A noite ficaria marcada por outros fatos. George Harrison mostrou a Chris Thomas uma nova composição em que estava trabalhando, “Something”. Chris sugeriu que ele finalizasse a composição e repassasse para Jackie Lomax gravar. Também sugeriu entregar a peça a Joe Cocker. Nesta mesma época Paul começou a demonstrar aos companheiros em brincadeiras e jams dentro dos estúdios, duas novas composições – inacabadas, ainda sem título, e em fase de maturação. No futuro elas viriam a se chamar “The Long and Winding Road” e “Let it Be”.

Studio Two, EMi Studios London
Friday 20 September

“Piggies” foi finalizada na noite desta sessão em seu take doze, quando George Harrison registrou o vocal definitivo. Sons de grunhidos de porcos foram inseridos por idéia de John Lennon. Ele mesmo selecionou os ruídos nos arquivos sonoros de Abbey Road.
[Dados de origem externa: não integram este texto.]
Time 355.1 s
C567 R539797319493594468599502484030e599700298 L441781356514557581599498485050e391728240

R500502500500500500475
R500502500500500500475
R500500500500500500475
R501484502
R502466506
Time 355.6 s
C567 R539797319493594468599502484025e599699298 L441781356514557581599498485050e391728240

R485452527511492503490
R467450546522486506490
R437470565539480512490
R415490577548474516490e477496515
Studio Two, EMi Studios London
‘Happiness is a Warm Gun in Your Hand’ session

A primeira redução enfrentada pela nova composição de John Lennon foi no título. Quarenta e cinco takes foram produzidos entre sete da noite e três da manhã. John mais tarde revelaria que esta composição era o resultado de três canções distintas – nenhuma ele conseguiu concluir, então juntou os pedaços e montou esta. Paul e Ringo gravaram o baixo e a bateria. John gravou um vocal guia e a guitarra. George utilizou o efeito fuzz para fazer sua lead guitar. No dia seguinte (24) eles produziriam novos takes. Para efeito de mixagem na mesa de oito canais optaram por ‘juntar’ a primeira metade do take 53 com a segunda do take 65.
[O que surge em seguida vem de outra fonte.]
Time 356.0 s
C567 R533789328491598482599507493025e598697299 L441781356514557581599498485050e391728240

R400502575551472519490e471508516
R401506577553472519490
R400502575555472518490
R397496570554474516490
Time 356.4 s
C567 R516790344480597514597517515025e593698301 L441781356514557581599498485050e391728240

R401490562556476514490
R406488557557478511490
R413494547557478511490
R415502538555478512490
No dia 25, “Happiness is a Warm Gun” foi finalizada numa quilométrica sessão que se estendeu das sete e meia da noite às cinco da manhã. Na ocasião foram gravadas as espetaculares vocalizações onde eles cantam ‘bang bang shoot shoot’ e os backing vocals de John, George & Paul. A fantástica harmonia vocal dos três usada em gravações anteriores como “This Boy”, “If I Fell” e “Yes it Is” reaparecia portanto. Também foram gravados órgão e piano, e – por incrível que pareça – o som de uma tuba, recurso que acabou ‘deletado’ na mixagem. Ringo regravou partes da percussão e Paul refez o baixo. Quando os Beatles foram embora os técnicos ainda trabalharam até as seis e quinze da manhã para mixar em mono a nova composição de Lennon.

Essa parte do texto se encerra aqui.